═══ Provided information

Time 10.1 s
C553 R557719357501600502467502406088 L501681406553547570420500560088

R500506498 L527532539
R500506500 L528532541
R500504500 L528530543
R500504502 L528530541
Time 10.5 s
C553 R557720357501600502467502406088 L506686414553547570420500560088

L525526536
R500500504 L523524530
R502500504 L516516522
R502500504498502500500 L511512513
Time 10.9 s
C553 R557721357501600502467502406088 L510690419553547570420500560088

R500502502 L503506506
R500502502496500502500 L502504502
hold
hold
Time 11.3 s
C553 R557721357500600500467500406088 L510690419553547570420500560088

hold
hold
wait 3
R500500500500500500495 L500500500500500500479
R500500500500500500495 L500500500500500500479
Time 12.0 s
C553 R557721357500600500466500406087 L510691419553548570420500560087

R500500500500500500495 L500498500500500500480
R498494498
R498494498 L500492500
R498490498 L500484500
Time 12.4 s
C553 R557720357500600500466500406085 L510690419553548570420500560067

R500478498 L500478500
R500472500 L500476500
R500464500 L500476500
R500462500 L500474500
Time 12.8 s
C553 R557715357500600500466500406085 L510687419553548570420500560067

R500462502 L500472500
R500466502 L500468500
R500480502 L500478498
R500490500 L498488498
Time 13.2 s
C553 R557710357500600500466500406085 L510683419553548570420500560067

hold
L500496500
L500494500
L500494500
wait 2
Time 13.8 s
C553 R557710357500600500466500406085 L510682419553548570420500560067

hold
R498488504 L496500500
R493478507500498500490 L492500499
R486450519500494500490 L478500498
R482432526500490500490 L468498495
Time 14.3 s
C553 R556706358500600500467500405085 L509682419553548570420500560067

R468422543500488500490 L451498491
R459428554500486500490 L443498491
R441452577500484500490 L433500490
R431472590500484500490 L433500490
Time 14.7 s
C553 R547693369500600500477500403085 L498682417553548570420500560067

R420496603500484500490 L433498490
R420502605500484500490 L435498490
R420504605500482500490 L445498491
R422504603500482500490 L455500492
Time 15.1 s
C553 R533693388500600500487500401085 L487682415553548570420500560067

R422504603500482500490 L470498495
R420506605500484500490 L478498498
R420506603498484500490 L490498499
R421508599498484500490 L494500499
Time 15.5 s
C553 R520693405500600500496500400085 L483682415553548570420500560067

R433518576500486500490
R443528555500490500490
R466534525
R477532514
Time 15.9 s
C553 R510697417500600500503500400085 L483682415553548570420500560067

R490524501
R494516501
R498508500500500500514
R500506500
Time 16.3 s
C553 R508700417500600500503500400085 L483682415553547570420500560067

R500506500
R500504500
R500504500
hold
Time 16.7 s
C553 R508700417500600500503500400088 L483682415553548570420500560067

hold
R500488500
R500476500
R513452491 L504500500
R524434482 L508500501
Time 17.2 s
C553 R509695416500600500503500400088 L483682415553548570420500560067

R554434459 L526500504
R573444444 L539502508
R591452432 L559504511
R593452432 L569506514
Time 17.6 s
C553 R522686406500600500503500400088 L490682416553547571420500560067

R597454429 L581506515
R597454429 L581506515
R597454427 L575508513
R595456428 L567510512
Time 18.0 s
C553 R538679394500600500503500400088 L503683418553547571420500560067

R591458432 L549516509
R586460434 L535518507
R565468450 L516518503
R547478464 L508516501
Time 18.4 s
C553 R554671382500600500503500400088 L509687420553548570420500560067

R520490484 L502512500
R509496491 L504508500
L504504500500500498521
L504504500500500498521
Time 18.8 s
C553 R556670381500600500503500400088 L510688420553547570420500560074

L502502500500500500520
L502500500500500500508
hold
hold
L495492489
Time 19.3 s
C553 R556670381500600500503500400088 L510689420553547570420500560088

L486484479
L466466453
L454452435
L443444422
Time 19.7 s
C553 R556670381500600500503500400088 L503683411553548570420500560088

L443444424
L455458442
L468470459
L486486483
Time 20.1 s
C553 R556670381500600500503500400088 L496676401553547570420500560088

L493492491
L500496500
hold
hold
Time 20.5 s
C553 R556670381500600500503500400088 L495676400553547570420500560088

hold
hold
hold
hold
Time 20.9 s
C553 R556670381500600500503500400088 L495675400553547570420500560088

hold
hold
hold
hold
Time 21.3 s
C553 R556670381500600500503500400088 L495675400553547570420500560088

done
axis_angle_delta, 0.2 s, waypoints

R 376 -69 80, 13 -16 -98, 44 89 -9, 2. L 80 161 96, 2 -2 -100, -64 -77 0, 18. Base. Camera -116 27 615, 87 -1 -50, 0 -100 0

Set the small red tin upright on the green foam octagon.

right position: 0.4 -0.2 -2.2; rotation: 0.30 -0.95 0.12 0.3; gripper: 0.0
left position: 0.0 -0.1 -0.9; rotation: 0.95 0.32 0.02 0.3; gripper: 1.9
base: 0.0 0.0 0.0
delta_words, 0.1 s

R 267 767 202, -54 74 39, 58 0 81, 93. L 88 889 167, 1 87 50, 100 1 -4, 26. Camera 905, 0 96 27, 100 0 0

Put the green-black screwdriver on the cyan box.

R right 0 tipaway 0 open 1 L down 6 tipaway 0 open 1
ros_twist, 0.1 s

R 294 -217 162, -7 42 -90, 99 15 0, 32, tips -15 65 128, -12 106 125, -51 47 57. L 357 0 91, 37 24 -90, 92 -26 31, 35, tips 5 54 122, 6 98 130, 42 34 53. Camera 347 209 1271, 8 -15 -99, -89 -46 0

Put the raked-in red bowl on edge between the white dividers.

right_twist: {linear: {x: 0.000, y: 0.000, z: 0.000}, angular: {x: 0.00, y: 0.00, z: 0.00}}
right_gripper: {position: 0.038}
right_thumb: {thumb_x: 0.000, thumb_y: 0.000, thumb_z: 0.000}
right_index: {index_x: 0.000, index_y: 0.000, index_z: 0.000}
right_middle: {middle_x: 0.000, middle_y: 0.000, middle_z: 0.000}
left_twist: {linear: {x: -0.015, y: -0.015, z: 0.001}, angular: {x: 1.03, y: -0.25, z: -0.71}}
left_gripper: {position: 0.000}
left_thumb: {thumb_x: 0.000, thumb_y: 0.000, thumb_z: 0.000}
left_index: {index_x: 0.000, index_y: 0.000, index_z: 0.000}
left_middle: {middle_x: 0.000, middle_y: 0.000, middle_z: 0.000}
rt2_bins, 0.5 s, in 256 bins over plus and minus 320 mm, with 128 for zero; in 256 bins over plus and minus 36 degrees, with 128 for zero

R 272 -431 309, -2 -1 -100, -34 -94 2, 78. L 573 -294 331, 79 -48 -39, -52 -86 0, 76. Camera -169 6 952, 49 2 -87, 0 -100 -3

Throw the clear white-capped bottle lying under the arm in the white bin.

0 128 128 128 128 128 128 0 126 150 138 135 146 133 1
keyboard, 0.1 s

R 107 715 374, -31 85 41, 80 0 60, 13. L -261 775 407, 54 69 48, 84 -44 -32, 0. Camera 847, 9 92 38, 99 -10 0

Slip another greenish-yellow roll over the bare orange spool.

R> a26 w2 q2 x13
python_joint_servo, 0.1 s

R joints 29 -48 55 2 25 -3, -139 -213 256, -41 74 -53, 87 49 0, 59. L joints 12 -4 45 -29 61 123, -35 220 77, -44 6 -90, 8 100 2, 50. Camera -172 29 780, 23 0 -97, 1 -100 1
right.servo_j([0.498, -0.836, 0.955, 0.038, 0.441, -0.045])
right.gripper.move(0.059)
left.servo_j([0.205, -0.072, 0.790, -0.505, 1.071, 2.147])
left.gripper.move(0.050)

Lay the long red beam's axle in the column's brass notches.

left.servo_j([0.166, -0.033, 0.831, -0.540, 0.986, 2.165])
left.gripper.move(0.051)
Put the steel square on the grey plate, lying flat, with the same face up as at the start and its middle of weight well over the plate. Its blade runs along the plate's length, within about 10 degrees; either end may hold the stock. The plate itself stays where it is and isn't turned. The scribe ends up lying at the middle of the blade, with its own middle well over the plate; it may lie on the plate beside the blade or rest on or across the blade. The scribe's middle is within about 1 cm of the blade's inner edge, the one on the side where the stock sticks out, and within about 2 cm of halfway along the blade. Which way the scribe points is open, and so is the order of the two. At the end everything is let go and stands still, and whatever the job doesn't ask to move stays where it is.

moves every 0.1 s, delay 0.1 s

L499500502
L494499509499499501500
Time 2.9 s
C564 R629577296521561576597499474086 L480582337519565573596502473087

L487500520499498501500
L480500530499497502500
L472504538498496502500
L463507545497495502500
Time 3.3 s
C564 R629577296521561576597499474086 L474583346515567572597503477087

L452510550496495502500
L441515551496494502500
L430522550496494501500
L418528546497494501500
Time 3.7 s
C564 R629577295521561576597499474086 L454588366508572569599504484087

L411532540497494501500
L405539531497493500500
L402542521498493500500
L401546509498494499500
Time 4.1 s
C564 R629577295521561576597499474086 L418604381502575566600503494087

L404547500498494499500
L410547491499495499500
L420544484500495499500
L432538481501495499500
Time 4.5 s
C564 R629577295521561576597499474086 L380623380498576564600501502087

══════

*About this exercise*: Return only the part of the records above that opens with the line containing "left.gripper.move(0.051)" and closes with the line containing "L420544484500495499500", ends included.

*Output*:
left.gripper.move(0.051)
Put the steel square on the grey plate, lying flat, with the same face up as at the start and its middle of weight well over the plate. Its blade runs along the plate's length, within about 10 degrees; either end may hold the stock. The plate itself stays where it is and isn't turned. The scribe ends up lying at the middle of the blade, with its own middle well over the plate; it may lie on the plate beside the blade or rest on or across the blade. The scribe's middle is within about 1 cm of the blade's inner edge, the one on the side where the stock sticks out, and within about 2 cm of halfway along the blade. Which way the scribe points is open, and so is the order of the two. At the end everything is let go and stands still, and whatever the job doesn't ask to move stays where it is.

moves every 0.1 s, delay 0.1 s

L499500502
L494499509499499501500
Time 2.9 s
C564 R629577296521561576597499474086 L480582337519565573596502473087

L487500520499498501500
L480500530499497502500
L472504538498496502500
L463507545497495502500
Time 3.3 s
C564 R629577296521561576597499474086 L474583346515567572597503477087

L452510550496495502500
L441515551496494502500
L430522550496494501500
L418528546497494501500
Time 3.7 s
C564 R629577295521561576597499474086 L454588366508572569599504484087

L411532540497494501500
L405539531497493500500
L402542521498493500500
L401546509498494499500
Time 4.1 s
C564 R629577295521561576597499474086 L418604381502575566600503494087

L404547500498494499500
L410547491499495499500
L420544484500495499500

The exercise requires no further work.